Blurred vision after cataract surgery
Blurriness is normal shortly after cataract surgery. It usually clears up in a matter of days but may take longer in some cases.
Floaters after cataract surgery
Floaters look like specks of dust that follow your line of vision. In some cases, floaters don’t require any particular treatment, but they can be a sign of a retinal tear.
Dry eyes after cataract surgery
Dry or gritty eyes is a common symptom after your procedure. This is usually managed with eye drops.

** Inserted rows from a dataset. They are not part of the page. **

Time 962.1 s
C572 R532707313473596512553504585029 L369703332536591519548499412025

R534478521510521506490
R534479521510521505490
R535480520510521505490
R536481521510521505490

Eye pain after cataract surgery
Serious pain may be a sign of an infection or other complications. You should contact your surgeon to find the best treatment.
Double vision after cataract surgery
Double vision can have many causes but is often a result of your brain getting used to its new visual acuity. It will likely go away in a few days.
Endophthalmitis is an infection of the fluids of your inner eye. It’s thought to occur in only 0.05 to 0.30 percent of cataract surgeries.
Anytime you’re administered anesthesia, it’s possible to have an allergic reaction. Severe reactions are relatively rare.
Insurance may cover the cost of your surgery if it’s deemed medically necessary. Prices for cataract surgery vary based on location and the surgical technique.
Out of pocket, the American Academy of Ophthalmology reported in 2014 that this procedure could cost roughly $2,500 for the surgeon fee, hospital fees, postoperative care, and anesthesiologist fees. This may mean it’s more expensive now. You can contact ophthalmologists in your area to get a more exact figure.
Does Medicare cover cataract surgery?
Medicare covers the cost of cataract surgery if the procedure is done with traditional surgical techniques or lasers.
Medicare part B covers 80 percent of the cost for a pair of corrective lenses or contacts needed after the surgery.
According to the National Eye Institute, about 9 out of 10 people can see better after cataract surgery. The procedure is considered safe and has the potential to return your vision to its pre-cataract sharpness.
About 5 to 50 percent of people will develop posterior capsule opacification and require a second surgery to treat it.
Cataracts are not considered a medical emergency and tend to develop slowly. How long you can safely delay your surgery depends on how fast your cataracts are progressing.
It’s generally best to have the surgery as soon as possible, but if you need to wait, you should talk with a doctor to determine a safe timeframe.
If left untreated, cataracts will continue to progress and may lead to complete blindness.
It’s important for children with congenital cataracts to have them identified and treated as early as possible
Cataract surgery is one of the most common and safest surgeries performed in the United States. The procedure is quick and doesn’t require an overnight stay in a hospital. Medicare and many insurance providers cover the cost.
If you experience vision impairment from cataracts, you may want to ask a doctor if you’re a good candidate for surgery.